A la grande surprise du pouvoir, Mahamane Ousmane , le principal opposant au régime, affiche une détermination sans failles à remettre en cause le résultat de la Présidentielle en appelant ses partisans à manifester, ce mardi 30 mars, au Niger.

Un meeting de l’opposant numéro un, Mhamane Ousmane, qui considère qu’il a gagné contre Mohamed Bazoum, candiddat du pouvoir

   

Le pouvoir nigérien, encore sous les ordres du président Mahamadou Issoufou, avait tout scénarisé : que la Commission électorale nationale indépendante (CENI) proclame la victoire de son candidat Mohamed Bazoum. Que ses résultats provisoires soient ensuite confirmés par la Cour constitutionnelle. Que toute contestation de la victoire de Bazoum soit affaiblie avec l’emprisonnement préventif du chef de file de l’opposition Hama Amadou et de l’ancien chef d’état-major Moumouni Boureima dit Tchanga, considérés comme des jusqu’au-boutistes. Pour le pouvoir, Mahamane Ousmane, l’homme au tempérament accommodant, « le sage » allait au fil du temps concéder sa défaite et ouvrir la voie à la consolidation de la victoire du dauphin du président Issoufou. Il n’en fut rien. L’ancien président a trouvé un ton et une posture intransigeante dont on le ne soupçonnait pas. Mahamane Ousmane apparaît déterminé à ne pas « laisser une oligarchie qui veut se maintenir coûte que coûte au pouvoir confisquer sa victoire. » 

Mettant en avant les résultats du second tour qui le donnent gagnant dans toutes les régions du pays sauf à Tahoua, fief du président sortant Mahamadou Issououf, le candidat de la coalition de l’opposition est sûr d’avoir gagné la présentielle.  

Il est convaincu que la Cour constitutionnelle nigérienne n’a pas dit le droit en lui accordant 44,34% des suffrages exprimés contre 55,66% pour son adversaire. 

« La Cour, a-t-il argumenté, s’est placée de fait au-dessus de la volonté populaire et plus particulièrement de la Constitution de laquelle elle tire sa légitimité et ses prérogatives ». 

Les limites du tout répressif  

Soutenu par une coalition de dix-huit partis politiques dénommée CAP 20-21, Mahamane Ousmane est désormais à un point de non-retour dans la confrontation avec le pouvoir.

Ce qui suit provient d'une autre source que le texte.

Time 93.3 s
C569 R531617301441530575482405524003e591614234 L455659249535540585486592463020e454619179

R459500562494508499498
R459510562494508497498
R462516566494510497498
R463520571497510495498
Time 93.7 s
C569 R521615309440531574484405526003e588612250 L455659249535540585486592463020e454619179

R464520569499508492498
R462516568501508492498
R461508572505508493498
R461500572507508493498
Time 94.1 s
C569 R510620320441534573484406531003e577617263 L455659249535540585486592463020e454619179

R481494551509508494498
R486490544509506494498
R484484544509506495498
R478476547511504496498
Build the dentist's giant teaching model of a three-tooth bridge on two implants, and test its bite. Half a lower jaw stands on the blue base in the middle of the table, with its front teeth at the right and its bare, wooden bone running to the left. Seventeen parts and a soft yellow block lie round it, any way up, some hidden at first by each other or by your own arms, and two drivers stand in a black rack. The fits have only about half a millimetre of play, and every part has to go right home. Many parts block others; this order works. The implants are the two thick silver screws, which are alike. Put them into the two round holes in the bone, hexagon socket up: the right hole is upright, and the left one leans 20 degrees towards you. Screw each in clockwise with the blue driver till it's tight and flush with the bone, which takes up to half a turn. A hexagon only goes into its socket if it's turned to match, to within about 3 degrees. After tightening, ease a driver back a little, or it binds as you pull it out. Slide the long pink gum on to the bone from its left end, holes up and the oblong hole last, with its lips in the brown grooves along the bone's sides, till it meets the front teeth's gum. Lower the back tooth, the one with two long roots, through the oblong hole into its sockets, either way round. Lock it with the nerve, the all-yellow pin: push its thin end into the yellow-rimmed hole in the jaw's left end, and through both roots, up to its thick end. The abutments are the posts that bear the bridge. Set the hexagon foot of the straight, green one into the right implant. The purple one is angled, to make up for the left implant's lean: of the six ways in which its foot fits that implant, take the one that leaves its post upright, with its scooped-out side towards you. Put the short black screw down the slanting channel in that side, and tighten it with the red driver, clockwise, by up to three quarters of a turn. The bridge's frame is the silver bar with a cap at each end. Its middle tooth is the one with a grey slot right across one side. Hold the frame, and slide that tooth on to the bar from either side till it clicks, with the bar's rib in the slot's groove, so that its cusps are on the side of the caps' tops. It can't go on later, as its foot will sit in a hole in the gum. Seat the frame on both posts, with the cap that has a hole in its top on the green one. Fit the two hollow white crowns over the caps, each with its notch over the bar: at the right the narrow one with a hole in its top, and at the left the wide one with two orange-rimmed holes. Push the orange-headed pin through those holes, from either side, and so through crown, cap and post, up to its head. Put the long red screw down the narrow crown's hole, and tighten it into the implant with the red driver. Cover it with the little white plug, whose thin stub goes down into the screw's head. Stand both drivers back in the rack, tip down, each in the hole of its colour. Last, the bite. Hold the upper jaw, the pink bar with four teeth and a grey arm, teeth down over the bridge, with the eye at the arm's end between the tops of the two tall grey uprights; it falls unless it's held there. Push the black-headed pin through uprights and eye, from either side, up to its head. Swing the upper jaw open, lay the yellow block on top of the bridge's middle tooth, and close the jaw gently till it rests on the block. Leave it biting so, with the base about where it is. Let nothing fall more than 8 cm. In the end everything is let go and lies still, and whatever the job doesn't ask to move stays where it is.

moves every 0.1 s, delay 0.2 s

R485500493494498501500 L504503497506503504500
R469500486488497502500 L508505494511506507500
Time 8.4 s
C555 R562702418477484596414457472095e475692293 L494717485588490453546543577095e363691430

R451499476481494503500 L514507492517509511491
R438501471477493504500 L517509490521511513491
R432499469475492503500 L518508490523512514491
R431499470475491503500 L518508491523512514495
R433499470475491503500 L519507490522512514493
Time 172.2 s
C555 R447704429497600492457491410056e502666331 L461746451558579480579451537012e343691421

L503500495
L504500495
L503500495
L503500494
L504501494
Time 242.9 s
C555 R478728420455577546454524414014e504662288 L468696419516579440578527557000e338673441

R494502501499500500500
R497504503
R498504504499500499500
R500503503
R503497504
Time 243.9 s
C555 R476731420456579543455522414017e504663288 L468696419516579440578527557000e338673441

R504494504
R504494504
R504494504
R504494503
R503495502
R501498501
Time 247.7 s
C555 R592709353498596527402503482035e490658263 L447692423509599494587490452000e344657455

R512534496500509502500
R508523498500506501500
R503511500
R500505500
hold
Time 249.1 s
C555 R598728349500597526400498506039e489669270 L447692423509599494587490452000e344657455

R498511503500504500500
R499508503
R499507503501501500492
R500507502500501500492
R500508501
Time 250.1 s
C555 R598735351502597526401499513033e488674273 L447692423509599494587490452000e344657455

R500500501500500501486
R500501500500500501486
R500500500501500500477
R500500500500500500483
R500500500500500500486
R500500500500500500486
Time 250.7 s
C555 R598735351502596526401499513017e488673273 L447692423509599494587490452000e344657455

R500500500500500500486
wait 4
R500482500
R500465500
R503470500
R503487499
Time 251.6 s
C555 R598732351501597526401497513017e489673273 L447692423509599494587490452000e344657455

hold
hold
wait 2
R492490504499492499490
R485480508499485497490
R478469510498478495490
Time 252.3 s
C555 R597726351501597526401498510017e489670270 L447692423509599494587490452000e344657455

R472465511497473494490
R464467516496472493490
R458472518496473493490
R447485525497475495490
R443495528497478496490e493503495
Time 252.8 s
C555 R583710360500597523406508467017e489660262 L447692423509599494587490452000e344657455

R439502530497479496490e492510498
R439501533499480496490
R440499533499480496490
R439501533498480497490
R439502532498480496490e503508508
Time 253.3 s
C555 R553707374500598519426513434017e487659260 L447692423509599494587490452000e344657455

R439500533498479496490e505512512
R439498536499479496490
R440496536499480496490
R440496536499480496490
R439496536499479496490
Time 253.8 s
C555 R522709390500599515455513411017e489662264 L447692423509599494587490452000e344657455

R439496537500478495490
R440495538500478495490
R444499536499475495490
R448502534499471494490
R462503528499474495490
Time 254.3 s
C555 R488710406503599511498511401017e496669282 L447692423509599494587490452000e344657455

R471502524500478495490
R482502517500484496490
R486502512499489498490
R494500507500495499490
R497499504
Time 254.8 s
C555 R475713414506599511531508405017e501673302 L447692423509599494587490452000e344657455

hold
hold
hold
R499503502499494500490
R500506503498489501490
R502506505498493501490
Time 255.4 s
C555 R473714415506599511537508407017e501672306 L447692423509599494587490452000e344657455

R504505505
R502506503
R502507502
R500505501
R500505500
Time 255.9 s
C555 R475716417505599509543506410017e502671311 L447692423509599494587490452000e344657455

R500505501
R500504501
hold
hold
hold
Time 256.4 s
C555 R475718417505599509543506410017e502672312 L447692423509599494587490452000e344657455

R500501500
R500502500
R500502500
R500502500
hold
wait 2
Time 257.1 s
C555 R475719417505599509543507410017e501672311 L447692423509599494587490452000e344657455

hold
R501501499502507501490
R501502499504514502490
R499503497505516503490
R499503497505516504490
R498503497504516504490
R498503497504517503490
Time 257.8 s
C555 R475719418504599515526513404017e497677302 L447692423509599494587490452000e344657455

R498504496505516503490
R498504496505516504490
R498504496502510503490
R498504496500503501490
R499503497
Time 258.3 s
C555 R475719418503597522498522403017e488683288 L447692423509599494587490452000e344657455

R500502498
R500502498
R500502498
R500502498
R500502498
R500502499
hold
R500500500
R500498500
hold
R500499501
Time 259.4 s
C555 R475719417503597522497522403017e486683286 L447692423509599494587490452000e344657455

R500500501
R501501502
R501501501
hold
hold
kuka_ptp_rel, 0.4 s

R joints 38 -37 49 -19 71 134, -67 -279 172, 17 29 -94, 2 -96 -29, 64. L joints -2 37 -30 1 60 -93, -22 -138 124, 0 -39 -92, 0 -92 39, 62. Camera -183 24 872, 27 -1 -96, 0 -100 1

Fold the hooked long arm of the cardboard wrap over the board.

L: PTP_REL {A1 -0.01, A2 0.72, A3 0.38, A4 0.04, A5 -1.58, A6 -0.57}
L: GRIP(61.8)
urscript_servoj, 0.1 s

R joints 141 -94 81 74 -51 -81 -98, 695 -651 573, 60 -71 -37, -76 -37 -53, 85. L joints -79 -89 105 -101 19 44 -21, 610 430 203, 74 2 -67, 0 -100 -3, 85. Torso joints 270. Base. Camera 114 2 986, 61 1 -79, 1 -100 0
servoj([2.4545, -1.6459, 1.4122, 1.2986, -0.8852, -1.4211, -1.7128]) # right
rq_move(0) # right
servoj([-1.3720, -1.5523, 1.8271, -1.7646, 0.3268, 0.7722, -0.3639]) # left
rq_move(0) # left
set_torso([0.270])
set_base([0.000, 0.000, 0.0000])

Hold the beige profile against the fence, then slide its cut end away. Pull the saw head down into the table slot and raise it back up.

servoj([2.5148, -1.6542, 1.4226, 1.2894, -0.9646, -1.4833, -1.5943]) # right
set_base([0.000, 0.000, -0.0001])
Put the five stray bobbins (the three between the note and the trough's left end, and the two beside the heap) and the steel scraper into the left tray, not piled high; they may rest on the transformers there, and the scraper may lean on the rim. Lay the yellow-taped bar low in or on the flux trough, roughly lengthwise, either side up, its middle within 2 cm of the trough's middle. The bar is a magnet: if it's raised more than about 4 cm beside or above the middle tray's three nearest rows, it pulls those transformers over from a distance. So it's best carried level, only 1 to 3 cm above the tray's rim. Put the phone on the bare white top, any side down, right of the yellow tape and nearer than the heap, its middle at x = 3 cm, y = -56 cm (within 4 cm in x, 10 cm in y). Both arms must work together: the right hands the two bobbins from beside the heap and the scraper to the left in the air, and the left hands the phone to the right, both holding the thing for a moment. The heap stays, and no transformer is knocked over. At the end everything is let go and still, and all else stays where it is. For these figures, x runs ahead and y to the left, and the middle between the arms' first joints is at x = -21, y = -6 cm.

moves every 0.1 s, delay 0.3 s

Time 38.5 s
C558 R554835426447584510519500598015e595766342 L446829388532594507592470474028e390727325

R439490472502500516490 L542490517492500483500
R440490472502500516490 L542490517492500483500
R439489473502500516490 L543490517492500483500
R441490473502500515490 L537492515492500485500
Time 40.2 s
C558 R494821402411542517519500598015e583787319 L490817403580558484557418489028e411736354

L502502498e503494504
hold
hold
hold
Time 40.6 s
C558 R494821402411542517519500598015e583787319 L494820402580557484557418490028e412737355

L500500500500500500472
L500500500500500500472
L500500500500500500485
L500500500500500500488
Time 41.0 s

Il a ainsi formellement appelé les forces de défense et de sécurité nigériennes à « accompagner la lutte du peuple souverain pour le triomphe de la vérité et de démocratie ». 

L’ancien chef de l’Etat a franchi un cap dans da contestation du pouvoir en estimant que l’armée et les forces de sécurité intérieure doivent « s’abstenir d’obéir aux ordres illégaux données par des autorités elles-mêmes, illégales et illégitimes. » 

Surpris par « la radicalisation » de Mahamane Ousmane le pouvoir dispose d’une marge de manœuvre très étroite. Il a brutalement découvert les limites du tout-répressif après avoir embastillé des dizaines de militants de l’opposition et coupé internet pendant une dizaine de jours.  

Le contexte sécuritaire du pays marqué par des attaques terroristes qui ont fait plus de 200 morts en une semaine (15-22 mars) sur la frontière nord-ouest ne se prête pas non plus à un usage excessif de la force publique qui aurait été plus utile pour protéger les populations civiles des régions de Tillabéri et Tahoua, limitrophes du Mali, victimes d’attaques des groupes armés terroristes. Enfin, la répression ne peut pas tenir lieu de mode de gouvernance pendant un tout un quinquennat.  

Alors que le camp de Mohamed Bazoum prépare son investiture pour le 2 avril prochain, celui de Mahamane Ousmane annonce une série de manifestations pacifiques à partir du 26 mars pour contester « le hold-up ».